The duties of the satrap including maintaining peace within his satrapy to ensure agriculture could be conducted and tribute could be produced, as well as to keep the locations at higher altitudes and the mountain passes under control loyal to the Achaemenid crown, to which it contributed 360 horses and 140 talents of silver for defence.

Cilicia also provided troops to the land and maritime military forces of the Achaemenid Empire, and the satrapy itself acted as an assembly point for them.

Little is known of the large cities in the Achaemenid period, although Tarsus and Soli are known to have minted coins which were used in the Achaemenid military campaigns against Cyprus and Egypt.
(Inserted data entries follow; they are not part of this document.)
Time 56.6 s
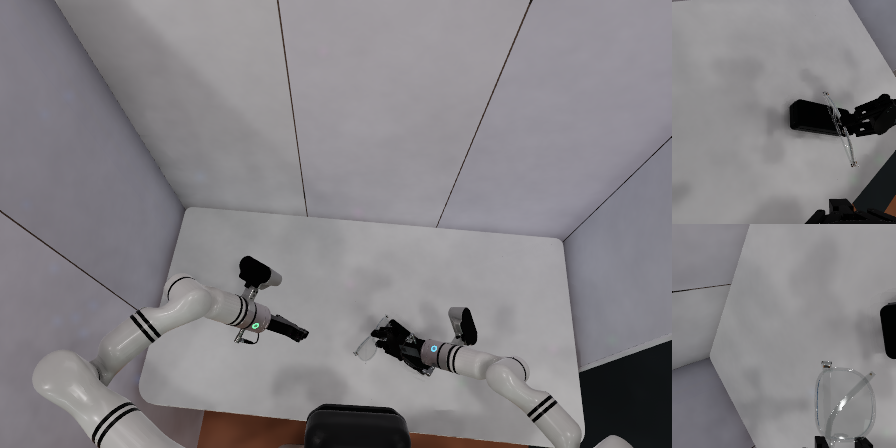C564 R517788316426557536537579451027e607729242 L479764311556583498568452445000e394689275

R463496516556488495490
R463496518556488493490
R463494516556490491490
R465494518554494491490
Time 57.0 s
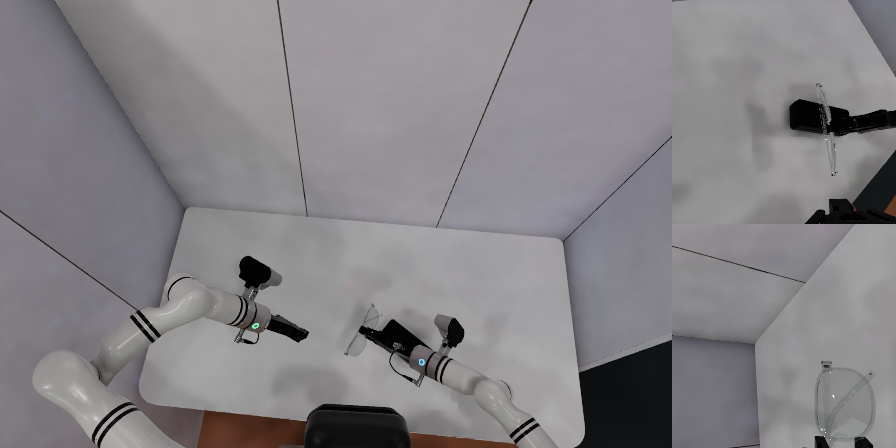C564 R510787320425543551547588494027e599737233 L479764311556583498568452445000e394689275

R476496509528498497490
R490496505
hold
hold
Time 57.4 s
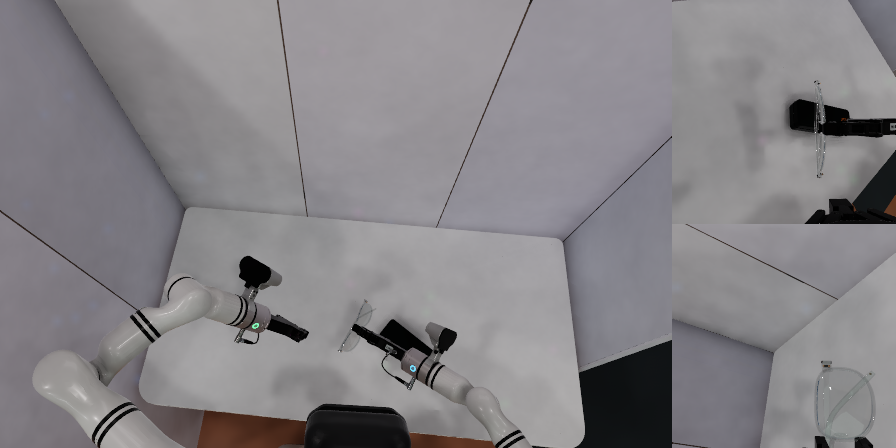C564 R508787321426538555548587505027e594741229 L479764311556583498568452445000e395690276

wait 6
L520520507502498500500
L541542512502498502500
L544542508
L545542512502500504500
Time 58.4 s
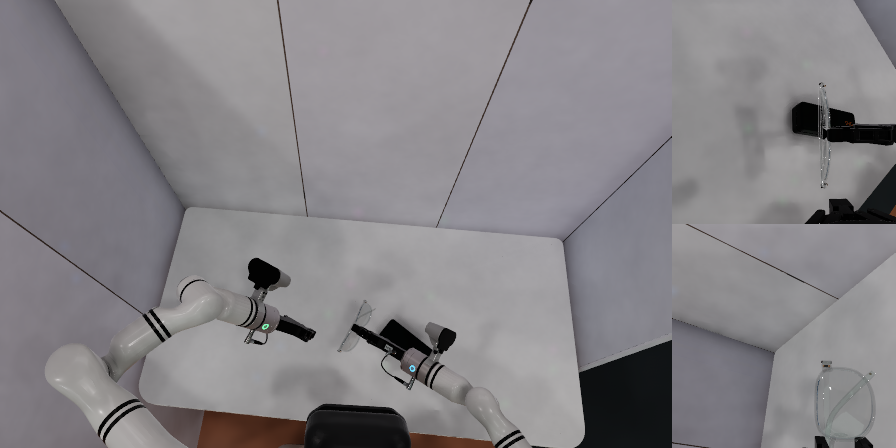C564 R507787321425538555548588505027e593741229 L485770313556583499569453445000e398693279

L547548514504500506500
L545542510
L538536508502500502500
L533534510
During the Achaemenid period, the administration of Cilicia was stable and efficient, thanks to which it was agriculturally very productive and was capable of holding large military concentrations. The fact that the king of kings Darius I expected 500 talents of silver as tribute from Cilicia attests that its administration was of the necessary competence to generate a revenue that was more than trivial.

==== Hellenistic ====
In the Hellenistic period, the Cilician temple estates adopted Greek culture under the influence of Seleucid administration:
- the high priests of Zeus at Olbe were able to expand their authority after the fall of the Achaemend Empire, and they became culturally Hellenised, with their dynasts shifting their names from Tarkuaris (Ταρκυαρις, from Luwian Tarḫuwarris) to Teukros (Τευκρος);
- the chief priest of the temple of Artemis Perasia at Castabala was also a dynast who became culturally Hellenised.

==== Modern ====
Modern Cilicia is split into four administrative provinces: Mersin, Adana, Osmaniye and Hatay. Each province is governed by the Central Government in Ankara through an appointed Provincial governor. Provinces are then divided into districts governed by the District Governors who are under the provincial governors.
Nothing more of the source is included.